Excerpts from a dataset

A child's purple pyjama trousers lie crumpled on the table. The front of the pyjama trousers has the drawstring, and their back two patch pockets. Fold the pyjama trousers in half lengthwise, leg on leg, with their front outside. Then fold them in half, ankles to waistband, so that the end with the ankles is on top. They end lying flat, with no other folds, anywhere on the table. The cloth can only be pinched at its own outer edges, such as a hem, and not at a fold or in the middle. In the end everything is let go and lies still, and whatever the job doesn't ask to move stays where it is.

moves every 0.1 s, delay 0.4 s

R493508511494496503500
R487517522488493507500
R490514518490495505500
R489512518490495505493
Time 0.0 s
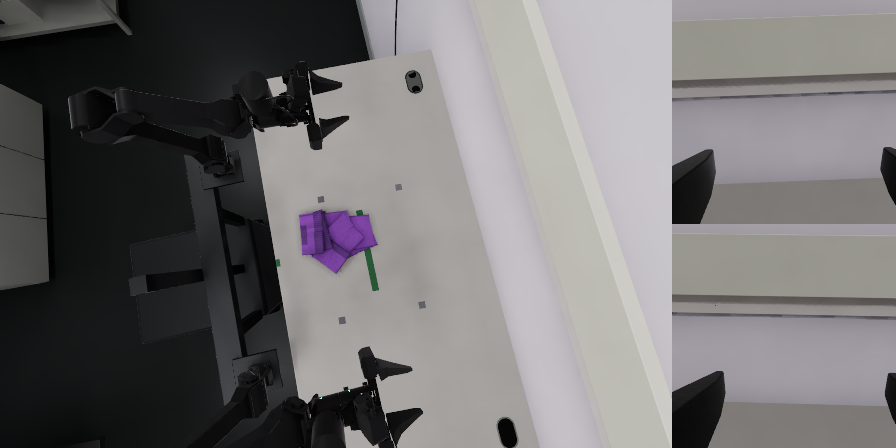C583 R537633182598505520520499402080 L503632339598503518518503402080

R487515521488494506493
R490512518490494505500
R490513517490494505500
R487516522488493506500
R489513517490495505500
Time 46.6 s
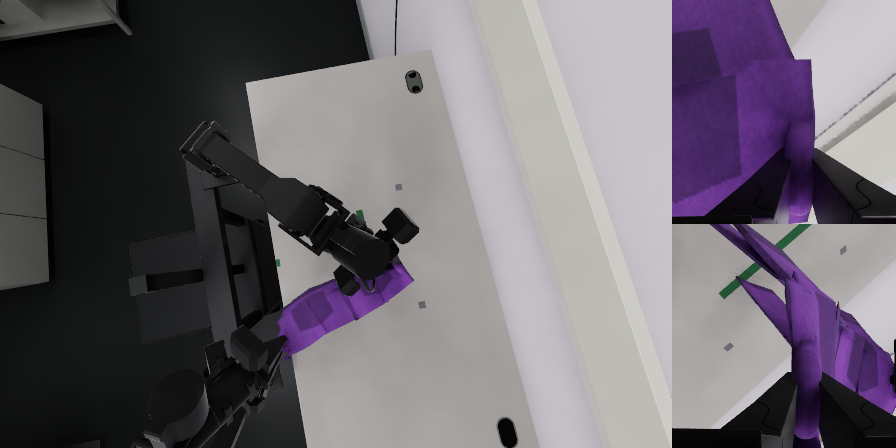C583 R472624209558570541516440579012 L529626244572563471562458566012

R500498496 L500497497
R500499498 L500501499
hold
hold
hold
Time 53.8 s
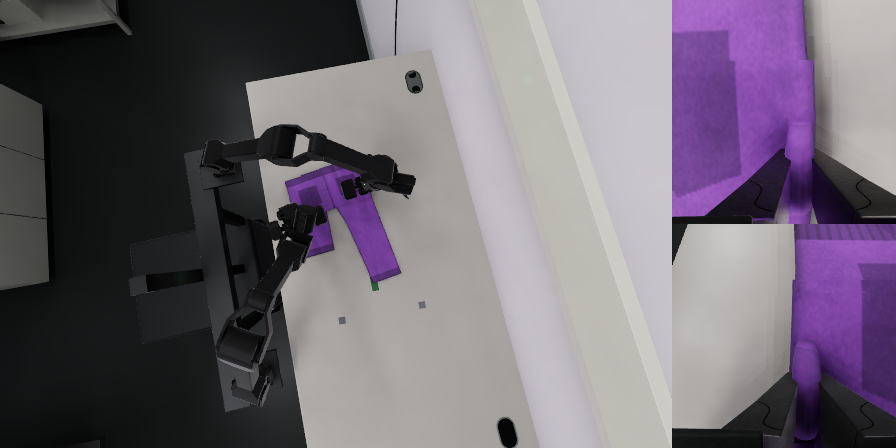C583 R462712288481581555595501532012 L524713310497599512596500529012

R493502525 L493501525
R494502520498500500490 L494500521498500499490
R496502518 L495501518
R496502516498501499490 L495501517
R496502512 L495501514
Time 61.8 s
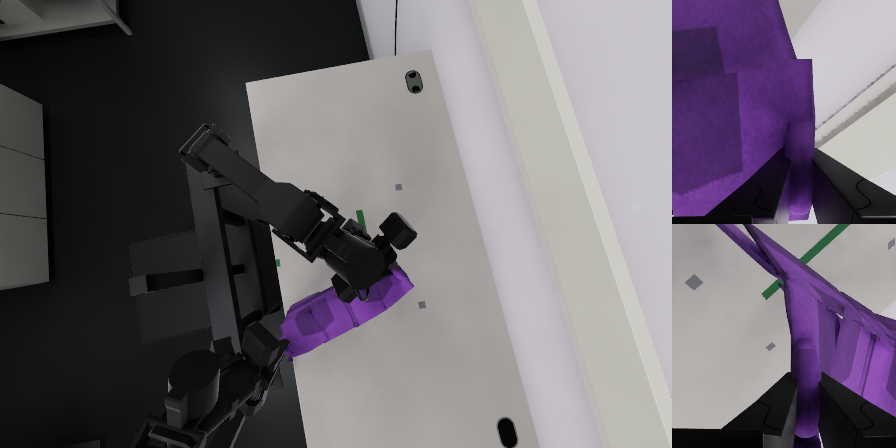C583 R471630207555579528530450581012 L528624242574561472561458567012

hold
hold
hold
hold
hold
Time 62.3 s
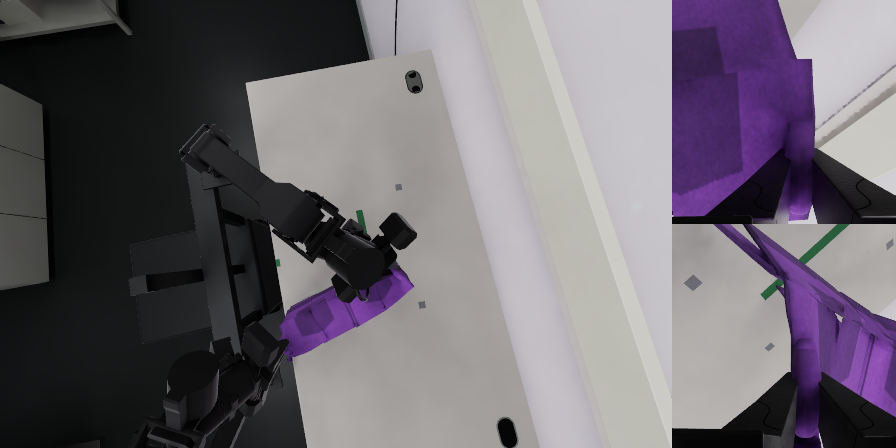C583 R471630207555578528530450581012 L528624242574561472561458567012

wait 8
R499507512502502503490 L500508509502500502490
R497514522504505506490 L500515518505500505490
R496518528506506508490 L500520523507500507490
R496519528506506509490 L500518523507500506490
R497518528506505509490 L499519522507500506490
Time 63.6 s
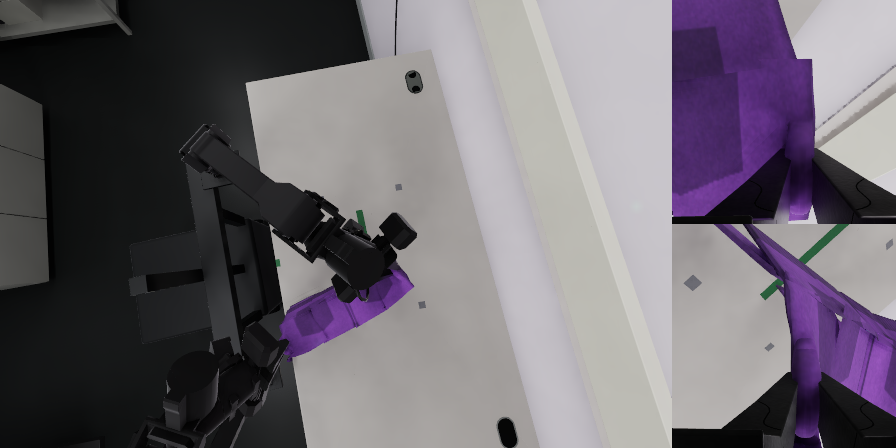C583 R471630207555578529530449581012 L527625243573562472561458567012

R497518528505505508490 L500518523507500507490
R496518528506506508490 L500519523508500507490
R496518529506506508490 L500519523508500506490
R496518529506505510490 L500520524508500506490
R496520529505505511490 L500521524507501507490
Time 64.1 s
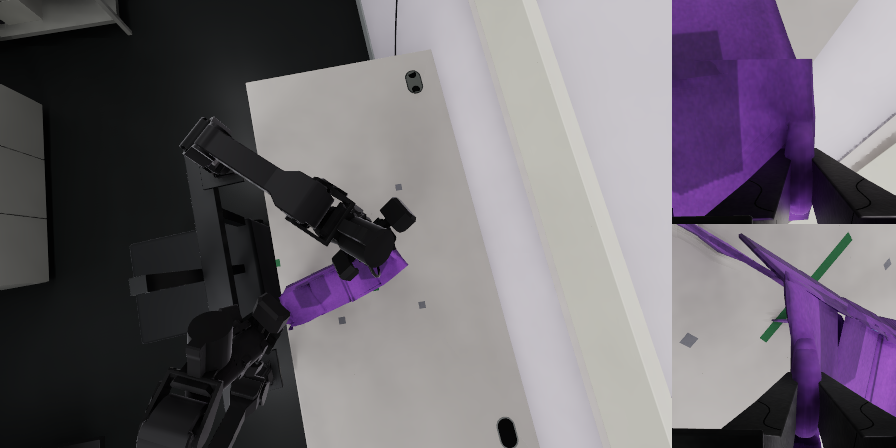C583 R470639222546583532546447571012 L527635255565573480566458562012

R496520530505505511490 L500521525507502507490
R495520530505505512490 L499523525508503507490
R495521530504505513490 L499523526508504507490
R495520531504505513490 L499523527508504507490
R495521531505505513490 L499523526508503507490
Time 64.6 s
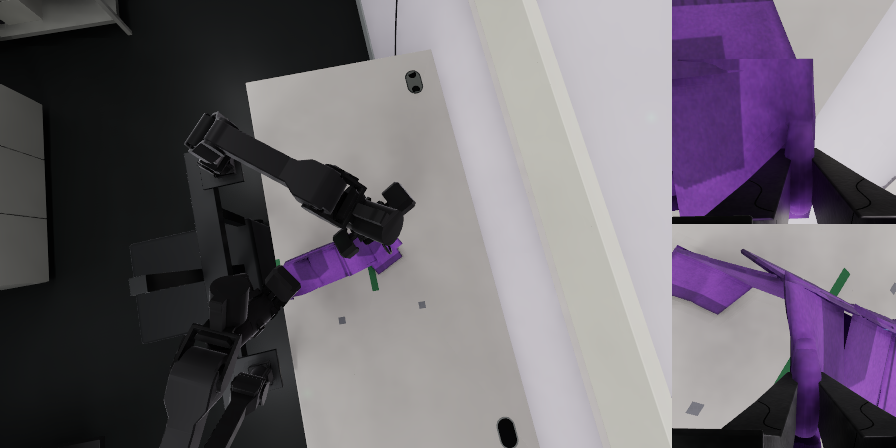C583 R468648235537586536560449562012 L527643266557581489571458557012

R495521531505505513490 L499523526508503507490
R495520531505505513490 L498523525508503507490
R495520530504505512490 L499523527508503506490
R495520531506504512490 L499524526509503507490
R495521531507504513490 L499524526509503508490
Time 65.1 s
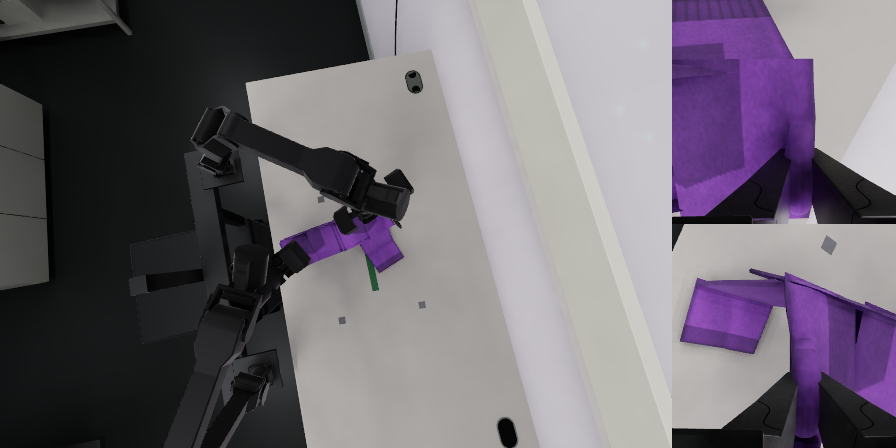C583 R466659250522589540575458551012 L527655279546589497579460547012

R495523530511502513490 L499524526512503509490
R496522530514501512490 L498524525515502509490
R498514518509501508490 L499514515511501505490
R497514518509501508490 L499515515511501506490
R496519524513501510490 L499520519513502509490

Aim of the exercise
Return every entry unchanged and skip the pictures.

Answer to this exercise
A child's purple pyjama trousers lie crumpled on the table. The front of the pyjama trousers has the drawstring, and their back two patch pockets. Fold the pyjama trousers in half lengthwise, leg on leg, with their front outside. Then fold them in half, ankles to waistband, so that the end with the ankles is on top. They end lying flat, with no other folds, anywhere on the table. The cloth can only be pinched at its own outer edges, such as a hem, and not at a fold or in the middle. In the end everything is let go and lies still, and whatever the job doesn't ask to move stays where it is.

moves every 0.1 s, delay 0.4 s

R493508511494496503500
R487517522488493507500
R490514518490495505500
R489512518490495505493
Time 0.0 s
C583 R537633182598505520520499402080 L503632339598503518518503402080

R487515521488494506493
R490512518490494505500
R490513517490494505500
R487516522488493506500
R489513517490495505500
Time 46.6 s
C583 R472624209558570541516440579012 L529626244572563471562458566012

R500498496 L500497497
R500499498 L500501499
hold
hold
hold
Time 53.8 s
C583 R462712288481581555595501532012 L524713310497599512596500529012

R493502525 L493501525
R494502520498500500490 L494500521498500499490
R496502518 L495501518
R496502516498501499490 L495501517
R496502512 L495501514
Time 61.8 s
C583 R471630207555579528530450581012 L528624242574561472561458567012

hold
hold
hold
hold
hold
Time 62.3 s
C583 R471630207555578528530450581012 L528624242574561472561458567012

wait 8
R499507512502502503490 L500508509502500502490
R497514522504505506490 L500515518505500505490
R496518528506506508490 L500520523507500507490
R496519528506506509490 L500518523507500506490
R497518528506505509490 L499519522507500506490
Time 63.6 s
C583 R471630207555578529530449581012 L527625243573562472561458567012

R497518528505505508490 L500518523507500507490
R496518528506506508490 L500519523508500507490
R496518529506506508490 L500519523508500506490
R496518529506505510490 L500520524508500506490
R496520529505505511490 L500521524507501507490
Time 64.1 s
C583 R470639222546583532546447571012 L527635255565573480566458562012

R496520530505505511490 L500521525507502507490
R495520530505505512490 L499523525508503507490
R495521530504505513490 L499523526508504507490
R495520531504505513490 L499523527508504507490
R495521531505505513490 L499523526508503507490
Time 64.6 s
C583 R468648235537586536560449562012 L527643266557581489571458557012

R495521531505505513490 L499523526508503507490
R495520531505505513490 L498523525508503507490
R495520530504505512490 L499523527508503506490
R495520531506504512490 L499524526509503507490
R495521531507504513490 L499524526509503508490
Time 65.1 s
C583 R466659250522589540575458551012 L527655279546589497579460547012

R495523530511502513490 L499524526512503509490
R496522530514501512490 L498524525515502509490
R498514518509501508490 L499514515511501505490
R497514518509501508490 L499515515511501506490
R496519524513501510490 L499520519513502509490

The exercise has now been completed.